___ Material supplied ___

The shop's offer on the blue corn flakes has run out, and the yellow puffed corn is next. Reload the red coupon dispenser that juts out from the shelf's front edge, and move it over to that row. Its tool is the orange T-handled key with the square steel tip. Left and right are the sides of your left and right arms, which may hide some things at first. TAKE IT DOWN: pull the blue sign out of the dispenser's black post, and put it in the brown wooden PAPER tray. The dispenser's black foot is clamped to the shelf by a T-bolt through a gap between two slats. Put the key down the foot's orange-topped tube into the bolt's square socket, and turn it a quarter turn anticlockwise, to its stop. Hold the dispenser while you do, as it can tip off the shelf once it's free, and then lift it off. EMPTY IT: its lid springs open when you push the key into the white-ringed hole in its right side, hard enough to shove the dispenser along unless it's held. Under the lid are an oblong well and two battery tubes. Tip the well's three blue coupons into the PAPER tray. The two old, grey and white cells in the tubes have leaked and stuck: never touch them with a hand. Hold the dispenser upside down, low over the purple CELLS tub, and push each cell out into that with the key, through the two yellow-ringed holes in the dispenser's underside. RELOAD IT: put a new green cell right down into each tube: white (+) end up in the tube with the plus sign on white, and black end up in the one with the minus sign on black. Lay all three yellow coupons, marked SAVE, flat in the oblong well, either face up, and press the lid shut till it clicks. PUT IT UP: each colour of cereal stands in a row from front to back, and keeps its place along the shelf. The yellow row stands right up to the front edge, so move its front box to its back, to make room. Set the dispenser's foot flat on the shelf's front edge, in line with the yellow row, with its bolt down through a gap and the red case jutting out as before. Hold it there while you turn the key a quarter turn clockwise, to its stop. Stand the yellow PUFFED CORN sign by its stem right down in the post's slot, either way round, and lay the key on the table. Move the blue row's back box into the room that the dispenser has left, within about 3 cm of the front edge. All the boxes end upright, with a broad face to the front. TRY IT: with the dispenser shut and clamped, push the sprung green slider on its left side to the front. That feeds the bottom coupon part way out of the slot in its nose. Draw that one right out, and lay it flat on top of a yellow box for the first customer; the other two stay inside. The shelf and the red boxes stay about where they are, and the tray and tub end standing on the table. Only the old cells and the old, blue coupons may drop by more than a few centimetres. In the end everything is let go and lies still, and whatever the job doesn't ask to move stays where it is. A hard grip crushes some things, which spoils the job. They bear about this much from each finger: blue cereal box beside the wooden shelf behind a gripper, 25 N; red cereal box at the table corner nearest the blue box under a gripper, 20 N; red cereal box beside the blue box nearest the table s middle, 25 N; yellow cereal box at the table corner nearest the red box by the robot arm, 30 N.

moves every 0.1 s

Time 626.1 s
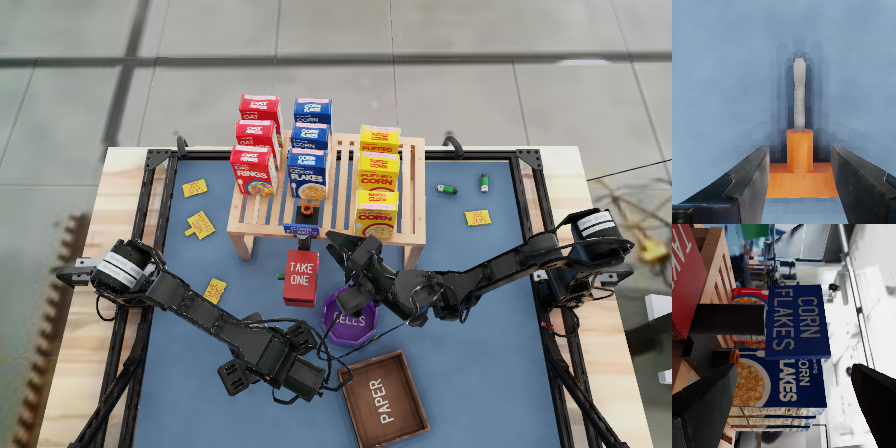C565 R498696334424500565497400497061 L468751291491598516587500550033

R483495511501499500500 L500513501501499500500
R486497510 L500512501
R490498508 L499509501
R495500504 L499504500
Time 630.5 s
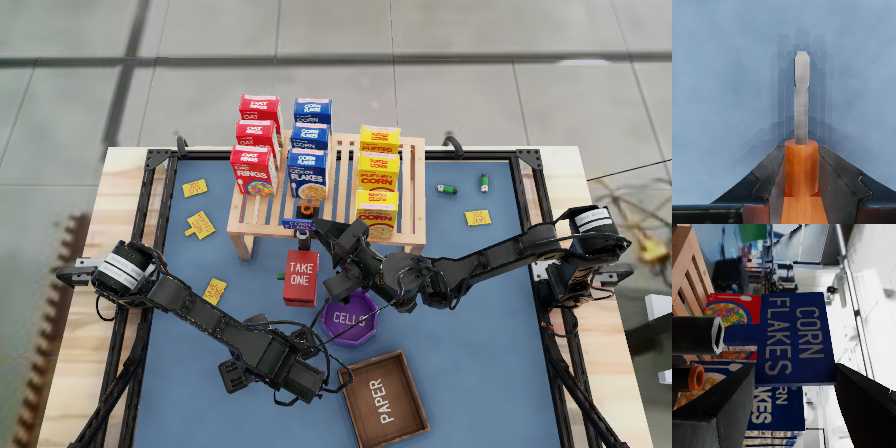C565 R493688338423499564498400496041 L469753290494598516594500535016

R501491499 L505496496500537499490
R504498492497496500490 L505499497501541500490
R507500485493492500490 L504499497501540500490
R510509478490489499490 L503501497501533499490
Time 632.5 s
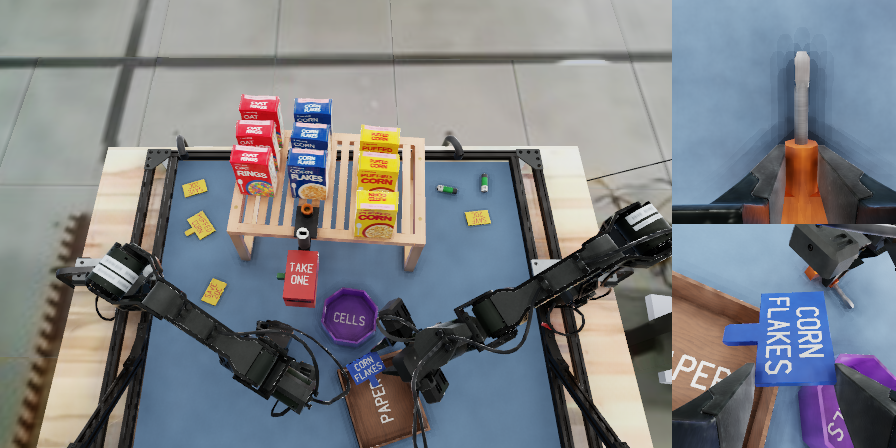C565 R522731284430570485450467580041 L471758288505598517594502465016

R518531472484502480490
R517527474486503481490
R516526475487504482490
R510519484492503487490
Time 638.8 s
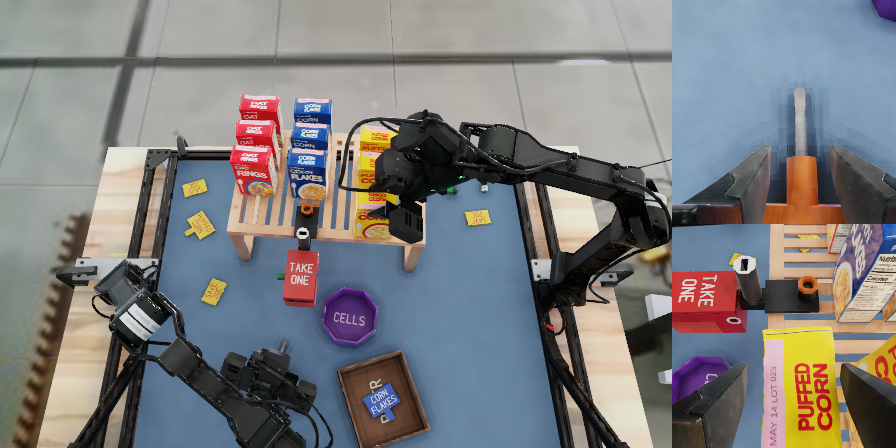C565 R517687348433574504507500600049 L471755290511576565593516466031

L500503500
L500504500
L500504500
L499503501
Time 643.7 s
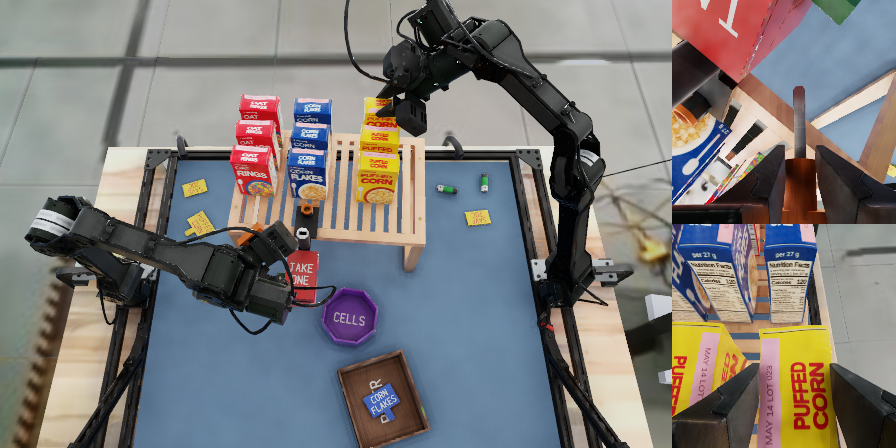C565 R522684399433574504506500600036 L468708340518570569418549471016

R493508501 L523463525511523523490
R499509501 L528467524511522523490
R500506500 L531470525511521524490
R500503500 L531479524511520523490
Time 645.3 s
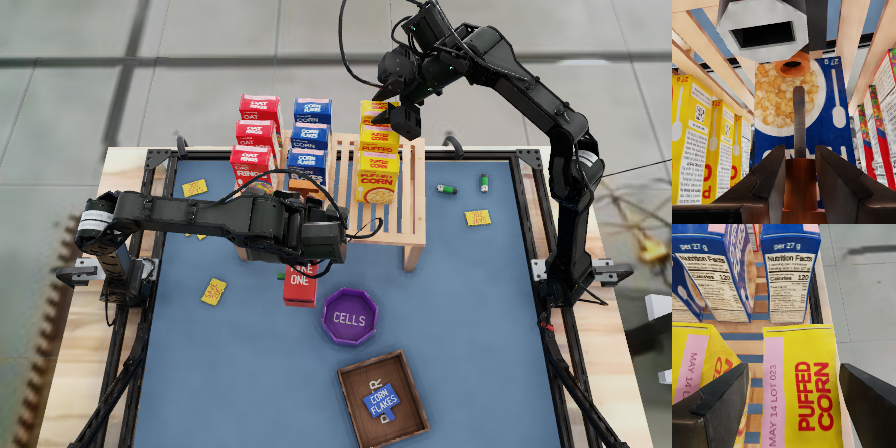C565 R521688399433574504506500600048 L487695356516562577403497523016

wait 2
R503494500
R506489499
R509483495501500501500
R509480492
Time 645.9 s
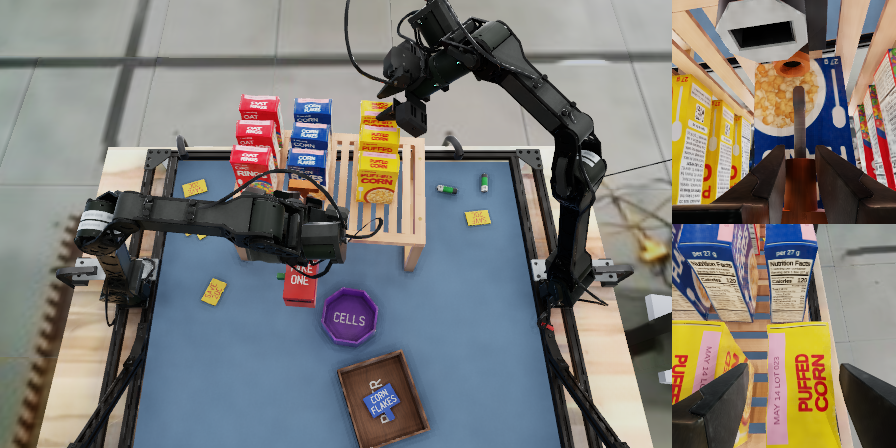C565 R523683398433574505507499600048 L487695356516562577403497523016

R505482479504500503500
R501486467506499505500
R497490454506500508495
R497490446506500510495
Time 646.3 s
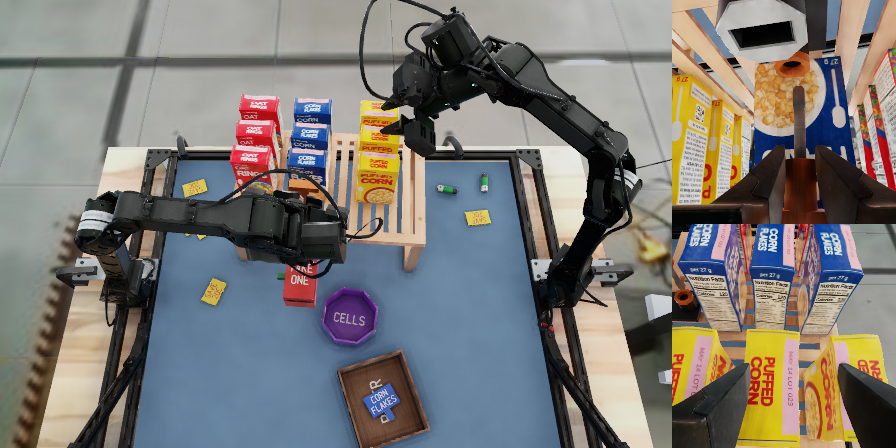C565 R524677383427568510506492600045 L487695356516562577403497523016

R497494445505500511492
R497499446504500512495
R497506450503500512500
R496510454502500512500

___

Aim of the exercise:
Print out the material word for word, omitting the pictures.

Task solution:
The shop's offer on the blue corn flakes has run out, and the yellow puffed corn is next. Reload the red coupon dispenser that juts out from the shelf's front edge, and move it over to that row. Its tool is the orange T-handled key with the square steel tip. Left and right are the sides of your left and right arms, which may hide some things at first. TAKE IT DOWN: pull the blue sign out of the dispenser's black post, and put it in the brown wooden PAPER tray. The dispenser's black foot is clamped to the shelf by a T-bolt through a gap between two slats. Put the key down the foot's orange-topped tube into the bolt's square socket, and turn it a quarter turn anticlockwise, to its stop. Hold the dispenser while you do, as it can tip off the shelf once it's free, and then lift it off. EMPTY IT: its lid springs open when you push the key into the white-ringed hole in its right side, hard enough to shove the dispenser along unless it's held. Under the lid are an oblong well and two battery tubes. Tip the well's three blue coupons into the PAPER tray. The two old, grey and white cells in the tubes have leaked and stuck: never touch them with a hand. Hold the dispenser upside down, low over the purple CELLS tub, and push each cell out into that with the key, through the two yellow-ringed holes in the dispenser's underside. RELOAD IT: put a new green cell right down into each tube: white (+) end up in the tube with the plus sign on white, and black end up in the one with the minus sign on black. Lay all three yellow coupons, marked SAVE, flat in the oblong well, either face up, and press the lid shut till it clicks. PUT IT UP: each colour of cereal stands in a row from front to back, and keeps its place along the shelf. The yellow row stands right up to the front edge, so move its front box to its back, to make room. Set the dispenser's foot flat on the shelf's front edge, in line with the yellow row, with its bolt down through a gap and the red case jutting out as before. Hold it there while you turn the key a quarter turn clockwise, to its stop. Stand the yellow PUFFED CORN sign by its stem right down in the post's slot, either way round, and lay the key on the table. Move the blue row's back box into the room that the dispenser has left, within about 3 cm of the front edge. All the boxes end upright, with a broad face to the front. TRY IT: with the dispenser shut and clamped, push the sprung green slider on its left side to the front. That feeds the bottom coupon part way out of the slot in its nose. Draw that one right out, and lay it flat on top of a yellow box for the first customer; the other two stay inside. The shelf and the red boxes stay about where they are, and the tray and tub end standing on the table. Only the old cells and the old, blue coupons may drop by more than a few centimetres. In the end everything is let go and lies still, and whatever the job doesn't ask to move stays where it is. A hard grip crushes some things, which spoils the job. They bear about this much from each finger: blue cereal box beside the wooden shelf behind a gripper, 25 N; red cereal box at the table corner nearest the blue box under a gripper, 20 N; red cereal box beside the blue box nearest the table s middle, 25 N; yellow cereal box at the table corner nearest the red box by the robot arm, 30 N.

moves every 0.1 s

Time 626.1 s
C565 R498696334424500565497400497061 L468751291491598516587500550033

R483495511501499500500 L500513501501499500500
R486497510 L500512501
R490498508 L499509501
R495500504 L499504500
Time 630.5 s
C565 R493688338423499564498400496041 L469753290494598516594500535016

R501491499 L505496496500537499490
R504498492497496500490 L505499497501541500490
R507500485493492500490 L504499497501540500490
R510509478490489499490 L503501497501533499490
Time 632.5 s
C565 R522731284430570485450467580041 L471758288505598517594502465016

R518531472484502480490
R517527474486503481490
R516526475487504482490
R510519484492503487490
Time 638.8 s
C565 R517687348433574504507500600049 L471755290511576565593516466031

L500503500
L500504500
L500504500
L499503501
Time 643.7 s
C565 R522684399433574504506500600036 L468708340518570569418549471016

R493508501 L523463525511523523490
R499509501 L528467524511522523490
R500506500 L531470525511521524490
R500503500 L531479524511520523490
Time 645.3 s
C565 R521688399433574504506500600048 L487695356516562577403497523016

wait 2
R503494500
R506489499
R509483495501500501500
R509480492
Time 645.9 s
C565 R523683398433574505507499600048 L487695356516562577403497523016

R505482479504500503500
R501486467506499505500
R497490454506500508495
R497490446506500510495
Time 646.3 s
C565 R524677383427568510506492600045 L487695356516562577403497523016

R497494445505500511492
R497499446504500512495
R497506450503500512500
R496510454502500512500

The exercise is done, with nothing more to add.